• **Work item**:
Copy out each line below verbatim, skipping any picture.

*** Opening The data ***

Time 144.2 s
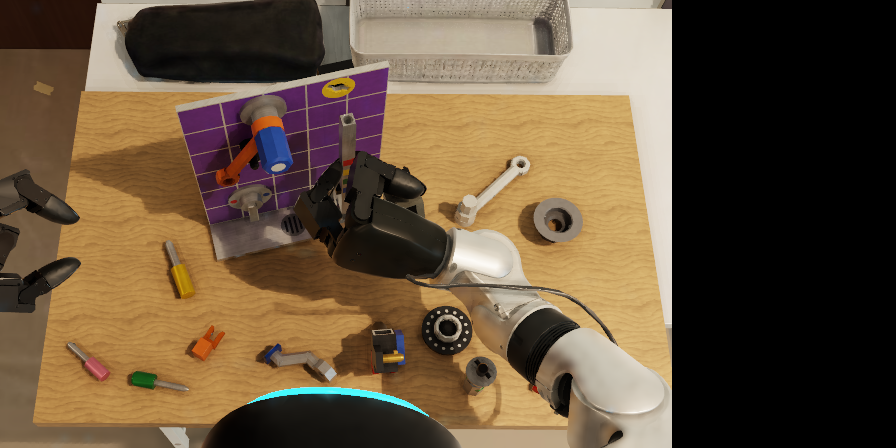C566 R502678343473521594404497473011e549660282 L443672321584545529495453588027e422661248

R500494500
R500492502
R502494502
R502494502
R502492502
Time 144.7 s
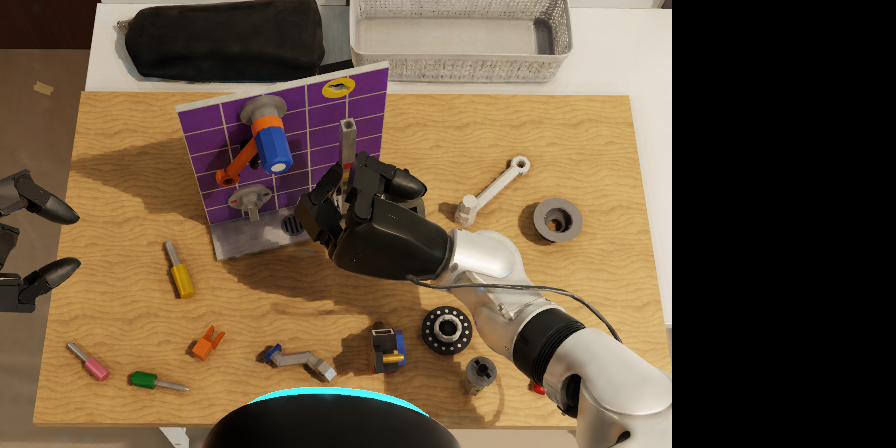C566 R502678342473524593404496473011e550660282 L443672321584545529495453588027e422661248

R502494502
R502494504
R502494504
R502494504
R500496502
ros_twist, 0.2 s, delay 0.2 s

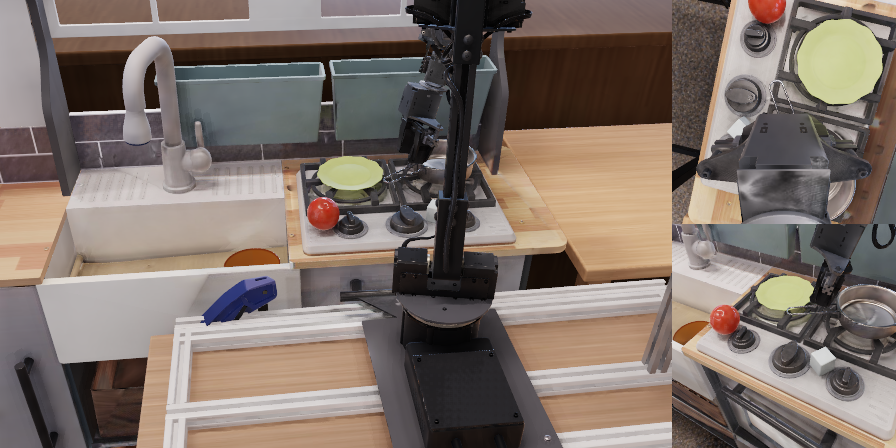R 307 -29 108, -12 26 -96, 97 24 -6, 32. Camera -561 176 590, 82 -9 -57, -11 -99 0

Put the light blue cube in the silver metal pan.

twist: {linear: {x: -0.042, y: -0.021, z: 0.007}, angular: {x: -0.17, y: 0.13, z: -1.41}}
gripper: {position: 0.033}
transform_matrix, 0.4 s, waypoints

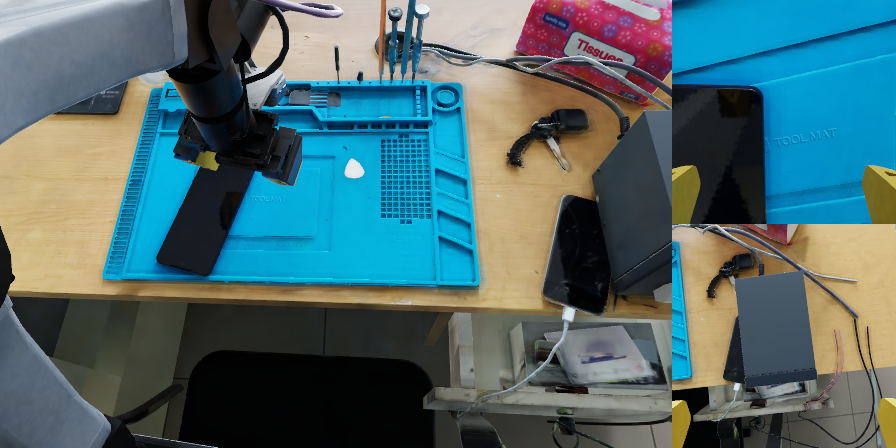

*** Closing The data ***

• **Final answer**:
Time 144.2 s
C566 R502678343473521594404497473011e549660282 L443672321584545529495453588027e422661248

R500494500
R500492502
R502494502
R502494502
R502492502
Time 144.7 s
C566 R502678342473524593404496473011e550660282 L443672321584545529495453588027e422661248

R502494502
R502494504
R502494504
R502494504
R500496502
ros_twist, 0.2 s, delay 0.2 s

R 307 -29 108, -12 26 -96, 97 24 -6, 32. Camera -561 176 590, 82 -9 -57, -11 -99 0

Put the light blue cube in the silver metal pan.

twist: {linear: {x: -0.042, y: -0.021, z: 0.007}, angular: {x: -0.17, y: 0.13, z: -1.41}}
gripper: {position: 0.033}
transform_matrix, 0.4 s, waypoints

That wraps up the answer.